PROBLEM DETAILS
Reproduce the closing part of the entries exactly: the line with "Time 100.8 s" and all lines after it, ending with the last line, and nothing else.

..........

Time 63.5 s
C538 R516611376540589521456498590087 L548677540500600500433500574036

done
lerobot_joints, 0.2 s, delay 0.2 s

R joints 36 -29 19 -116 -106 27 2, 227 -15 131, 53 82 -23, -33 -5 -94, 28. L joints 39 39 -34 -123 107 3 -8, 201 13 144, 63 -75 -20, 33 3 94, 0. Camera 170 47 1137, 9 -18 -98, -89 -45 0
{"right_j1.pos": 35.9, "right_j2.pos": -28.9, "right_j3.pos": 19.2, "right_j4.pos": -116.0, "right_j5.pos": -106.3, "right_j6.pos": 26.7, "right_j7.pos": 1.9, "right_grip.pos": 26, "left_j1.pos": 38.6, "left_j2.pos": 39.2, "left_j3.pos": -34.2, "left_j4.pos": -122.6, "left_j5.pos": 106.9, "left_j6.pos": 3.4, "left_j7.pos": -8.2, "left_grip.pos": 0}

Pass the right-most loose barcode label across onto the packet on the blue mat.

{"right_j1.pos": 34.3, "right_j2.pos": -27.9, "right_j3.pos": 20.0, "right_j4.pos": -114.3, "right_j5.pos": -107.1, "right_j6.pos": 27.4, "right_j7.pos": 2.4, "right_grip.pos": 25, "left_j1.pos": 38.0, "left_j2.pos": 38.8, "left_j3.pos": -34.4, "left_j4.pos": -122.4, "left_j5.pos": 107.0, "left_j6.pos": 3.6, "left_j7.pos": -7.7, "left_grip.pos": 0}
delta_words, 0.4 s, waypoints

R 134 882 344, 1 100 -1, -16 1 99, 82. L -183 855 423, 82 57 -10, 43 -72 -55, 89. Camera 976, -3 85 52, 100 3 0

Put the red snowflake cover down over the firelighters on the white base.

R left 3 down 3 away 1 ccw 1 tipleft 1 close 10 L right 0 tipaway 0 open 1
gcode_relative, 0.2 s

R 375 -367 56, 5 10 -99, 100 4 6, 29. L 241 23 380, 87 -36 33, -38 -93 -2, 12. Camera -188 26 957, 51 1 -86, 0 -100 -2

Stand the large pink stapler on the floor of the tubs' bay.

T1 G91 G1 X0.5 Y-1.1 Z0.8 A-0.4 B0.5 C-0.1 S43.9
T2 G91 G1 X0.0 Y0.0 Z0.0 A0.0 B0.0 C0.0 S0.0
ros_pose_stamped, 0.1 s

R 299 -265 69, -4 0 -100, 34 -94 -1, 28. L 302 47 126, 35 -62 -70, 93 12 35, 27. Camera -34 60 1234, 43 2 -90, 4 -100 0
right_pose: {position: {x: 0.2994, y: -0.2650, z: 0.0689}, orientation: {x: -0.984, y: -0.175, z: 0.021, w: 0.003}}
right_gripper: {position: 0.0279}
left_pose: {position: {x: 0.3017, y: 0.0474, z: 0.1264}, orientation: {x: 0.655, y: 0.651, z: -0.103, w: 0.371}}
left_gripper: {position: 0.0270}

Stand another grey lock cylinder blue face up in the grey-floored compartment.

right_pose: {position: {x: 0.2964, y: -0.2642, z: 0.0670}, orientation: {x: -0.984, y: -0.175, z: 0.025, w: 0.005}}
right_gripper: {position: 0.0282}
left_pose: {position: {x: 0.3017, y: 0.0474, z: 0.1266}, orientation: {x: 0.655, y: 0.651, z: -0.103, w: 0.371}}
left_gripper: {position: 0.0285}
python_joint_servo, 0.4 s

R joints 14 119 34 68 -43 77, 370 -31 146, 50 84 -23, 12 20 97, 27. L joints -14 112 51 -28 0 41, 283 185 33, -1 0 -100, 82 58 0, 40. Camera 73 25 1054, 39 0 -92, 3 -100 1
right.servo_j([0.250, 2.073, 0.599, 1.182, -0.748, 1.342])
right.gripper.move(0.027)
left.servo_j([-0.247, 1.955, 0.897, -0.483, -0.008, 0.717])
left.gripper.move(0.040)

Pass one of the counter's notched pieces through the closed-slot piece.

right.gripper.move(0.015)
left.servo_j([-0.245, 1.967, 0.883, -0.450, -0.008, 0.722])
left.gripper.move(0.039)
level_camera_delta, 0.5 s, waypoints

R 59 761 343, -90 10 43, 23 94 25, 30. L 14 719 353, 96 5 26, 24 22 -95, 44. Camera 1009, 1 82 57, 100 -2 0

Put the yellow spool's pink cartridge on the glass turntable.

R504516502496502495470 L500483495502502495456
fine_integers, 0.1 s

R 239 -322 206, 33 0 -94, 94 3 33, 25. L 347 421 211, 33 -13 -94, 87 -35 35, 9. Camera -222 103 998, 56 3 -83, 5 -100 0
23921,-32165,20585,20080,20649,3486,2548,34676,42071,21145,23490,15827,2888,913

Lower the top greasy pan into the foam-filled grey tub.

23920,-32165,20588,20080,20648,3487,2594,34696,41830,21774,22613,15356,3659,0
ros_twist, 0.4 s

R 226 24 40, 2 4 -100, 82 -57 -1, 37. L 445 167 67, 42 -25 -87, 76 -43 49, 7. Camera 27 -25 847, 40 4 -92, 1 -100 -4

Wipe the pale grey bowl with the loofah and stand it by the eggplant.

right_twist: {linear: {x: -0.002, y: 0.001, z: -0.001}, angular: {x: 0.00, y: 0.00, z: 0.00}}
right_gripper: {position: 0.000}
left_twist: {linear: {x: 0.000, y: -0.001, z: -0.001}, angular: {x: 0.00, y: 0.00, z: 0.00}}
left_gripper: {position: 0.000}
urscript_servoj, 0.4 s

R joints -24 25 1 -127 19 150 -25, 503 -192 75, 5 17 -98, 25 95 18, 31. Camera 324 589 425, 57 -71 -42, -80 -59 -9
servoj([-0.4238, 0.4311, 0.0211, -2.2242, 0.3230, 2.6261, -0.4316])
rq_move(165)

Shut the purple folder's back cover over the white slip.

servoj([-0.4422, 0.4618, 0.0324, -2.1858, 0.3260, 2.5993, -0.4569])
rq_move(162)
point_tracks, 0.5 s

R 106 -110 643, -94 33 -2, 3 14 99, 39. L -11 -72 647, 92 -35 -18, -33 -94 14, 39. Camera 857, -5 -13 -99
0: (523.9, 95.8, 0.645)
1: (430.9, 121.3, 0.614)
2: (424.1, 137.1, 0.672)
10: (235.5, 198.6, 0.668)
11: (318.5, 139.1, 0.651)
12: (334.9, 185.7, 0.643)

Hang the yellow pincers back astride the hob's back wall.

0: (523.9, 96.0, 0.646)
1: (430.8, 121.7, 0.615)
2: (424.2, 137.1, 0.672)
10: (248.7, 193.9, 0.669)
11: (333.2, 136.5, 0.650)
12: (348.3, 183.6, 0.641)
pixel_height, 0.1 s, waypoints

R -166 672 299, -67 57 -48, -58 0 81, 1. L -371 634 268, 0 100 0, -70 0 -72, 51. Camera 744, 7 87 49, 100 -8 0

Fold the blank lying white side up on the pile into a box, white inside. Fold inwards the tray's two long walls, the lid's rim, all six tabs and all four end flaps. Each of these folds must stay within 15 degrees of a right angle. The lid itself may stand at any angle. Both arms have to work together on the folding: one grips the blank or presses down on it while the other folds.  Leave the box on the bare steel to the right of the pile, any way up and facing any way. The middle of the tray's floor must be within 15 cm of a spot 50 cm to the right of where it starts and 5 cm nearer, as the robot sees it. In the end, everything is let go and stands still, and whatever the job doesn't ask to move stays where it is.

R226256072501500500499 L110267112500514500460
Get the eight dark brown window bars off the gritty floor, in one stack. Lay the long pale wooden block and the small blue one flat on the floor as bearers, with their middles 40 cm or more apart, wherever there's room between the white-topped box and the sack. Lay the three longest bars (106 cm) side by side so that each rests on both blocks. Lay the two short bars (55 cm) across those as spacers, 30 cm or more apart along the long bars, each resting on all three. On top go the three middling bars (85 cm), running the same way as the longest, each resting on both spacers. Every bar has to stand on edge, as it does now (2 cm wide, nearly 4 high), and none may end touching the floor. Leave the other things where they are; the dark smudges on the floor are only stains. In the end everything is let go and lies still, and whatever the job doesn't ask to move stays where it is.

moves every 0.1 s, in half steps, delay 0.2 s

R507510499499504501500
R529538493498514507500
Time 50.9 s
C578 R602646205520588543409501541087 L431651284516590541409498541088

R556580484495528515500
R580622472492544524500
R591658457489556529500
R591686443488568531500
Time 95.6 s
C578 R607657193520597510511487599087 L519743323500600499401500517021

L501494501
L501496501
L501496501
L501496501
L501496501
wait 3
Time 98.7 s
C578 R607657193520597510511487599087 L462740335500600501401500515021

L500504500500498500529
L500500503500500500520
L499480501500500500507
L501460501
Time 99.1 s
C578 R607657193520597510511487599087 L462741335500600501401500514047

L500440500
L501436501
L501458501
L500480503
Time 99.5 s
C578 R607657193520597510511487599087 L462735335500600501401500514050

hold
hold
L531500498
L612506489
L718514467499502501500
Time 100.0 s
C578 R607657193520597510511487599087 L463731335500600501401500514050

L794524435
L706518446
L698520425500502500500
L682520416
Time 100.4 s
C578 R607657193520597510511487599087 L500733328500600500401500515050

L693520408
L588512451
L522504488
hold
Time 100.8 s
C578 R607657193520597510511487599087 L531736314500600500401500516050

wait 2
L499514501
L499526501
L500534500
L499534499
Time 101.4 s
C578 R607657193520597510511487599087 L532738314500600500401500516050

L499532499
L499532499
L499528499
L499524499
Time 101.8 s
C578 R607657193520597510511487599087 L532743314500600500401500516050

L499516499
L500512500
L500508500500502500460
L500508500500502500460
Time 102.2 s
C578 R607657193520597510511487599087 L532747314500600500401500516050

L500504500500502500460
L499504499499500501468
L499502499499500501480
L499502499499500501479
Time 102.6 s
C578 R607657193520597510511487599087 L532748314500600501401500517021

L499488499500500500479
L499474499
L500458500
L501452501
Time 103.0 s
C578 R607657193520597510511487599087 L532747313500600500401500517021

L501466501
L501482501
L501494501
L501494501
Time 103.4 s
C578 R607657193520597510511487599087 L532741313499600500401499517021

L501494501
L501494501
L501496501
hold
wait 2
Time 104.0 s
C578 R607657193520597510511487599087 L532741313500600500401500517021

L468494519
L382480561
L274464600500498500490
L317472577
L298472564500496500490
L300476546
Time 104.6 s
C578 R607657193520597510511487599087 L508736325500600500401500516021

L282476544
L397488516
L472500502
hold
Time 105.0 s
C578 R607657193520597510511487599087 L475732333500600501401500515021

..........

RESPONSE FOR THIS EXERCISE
Time 100.8 s
C578 R607657193520597510511487599087 L531736314500600500401500516050

wait 2
L499514501
L499526501
L500534500
L499534499
Time 101.4 s
C578 R607657193520597510511487599087 L532738314500600500401500516050

L499532499
L499532499
L499528499
L499524499
Time 101.8 s
C578 R607657193520597510511487599087 L532743314500600500401500516050

L499516499
L500512500
L500508500500502500460
L500508500500502500460
Time 102.2 s
C578 R607657193520597510511487599087 L532747314500600500401500516050

L500504500500502500460
L499504499499500501468
L499502499499500501480
L499502499499500501479
Time 102.6 s
C578 R607657193520597510511487599087 L532748314500600501401500517021

L499488499500500500479
L499474499
L500458500
L501452501
Time 103.0 s
C578 R607657193520597510511487599087 L532747313500600500401500517021

L501466501
L501482501
L501494501
L501494501
Time 103.4 s
C578 R607657193520597510511487599087 L532741313499600500401499517021

L501494501
L501494501
L501496501
hold
wait 2
Time 104.0 s
C578 R607657193520597510511487599087 L532741313500600500401500517021

L468494519
L382480561
L274464600500498500490
L317472577
L298472564500496500490
L300476546
Time 104.6 s
C578 R607657193520597510511487599087 L508736325500600500401500516021

L282476544
L397488516
L472500502
hold
Time 105.0 s
C578 R607657193520597510511487599087 L475732333500600501401500515021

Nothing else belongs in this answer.